PY3 some work towards vector, tweak text

hayd · hayd · commit 0c5f92debb65 · 2014-12-10T16:33:12.000-08:00
diff --git a/.travis.yml b/.travis.yml
@@ -24,7 +24,7 @@ script:
     # TODO perhaps split build into tests and examples?
     # For now we only run the passing python 3 tests are run on the 3.4 build
     - if [ "$TRAVIS_PYTHON_VERSION" == "3.4" ]; then
-      nosetests test/test_graph.py test/test_metrics.py test_de.py test/test_en.py test/test_es.py test/test_fr.py test/test_it.py test/test_nl.py test/test_text.py; else
+      nosetests test/test_graph.py test/test_metrics.py test/test_de.py test/test_en.py test/test_es.py test/test_fr.py test/test_it.py test/test_nl.py test/test_text.py test/test_search.py; else
       nosetests --exclude=test_05vector_07slp --with-coverage --cover-package=pattern;
       fi
 
diff --git a/pattern/text/en/wordnet/__init__.py b/pattern/text/en/wordnet/__init__.py
@@ -282,7 +282,7 @@ def hypernym(self):
         """
         p = self._synset.getPointers(wn.HYPERNYM)
         try:
-            first = next(p)
+            first = p[0] if isinstance(p, tuple) else next(p)
             return Synset(first.getTarget())

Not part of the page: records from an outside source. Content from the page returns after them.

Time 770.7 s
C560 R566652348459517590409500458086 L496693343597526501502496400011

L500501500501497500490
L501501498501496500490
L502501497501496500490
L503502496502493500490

         except StopIteration:
             return None
diff --git a/pattern/text/search.py b/pattern/text/search.py
@@ -153,15 +153,15 @@ def combinations(iterable, n):
 
 def product(*args, **kwargs):
     """ Yields all permutations with replacement:
-        list(product("cat", repeat=2)) => 
-        [("c", "c"), 
-         ("c", "a"), 
-         ("c", "t"), 
-         ("a", "c"), 
-         ("a", "a"), 
-         ("a", "t"), 
-         ("t", "c"), 
-         ("t", "a"), 
+        list(product("cat", repeat=2)) =>
+        [("c", "c"),
+         ("c", "a"),
+         ("c", "t"),
+         ("a", "c"),
+         ("a", "a"),
+         ("a", "t"),
+         ("t", "c"),
+         ("t", "a"),
          ("t", "t")]
     """
     p = [[]]
@@ -196,7 +196,7 @@ def variations(iterable, optional=lambda x: False):
         v = tuple(iterable[i] for i in range(len(v)) if not v[i])
         a.add(v)
     # Longest-first.
-    return sorted(a, cmp=lambda x, y: len(y) - len(x))
+    return sorted(a, key=len, reverse=True)
 
 #### TAXONOMY ############################################################
 
@@ -626,7 +626,7 @@ def match(self, word):
             Some part-of-speech-tags can also contain wildcards: NN*, VB*, JJ*, RB*, PR*.
             If the given word contains spaces (e.g., proper noun),
             the entire chunk will also be compared.
-            For example: Constraint(words=["Mac OS X*"]) 
+            For example: Constraint(words=["Mac OS X*"])
             matches the word "Mac" if the word occurs in a Chunk("Mac OS X 10.5").
         """
         # If the constraint has a custom function it must return True.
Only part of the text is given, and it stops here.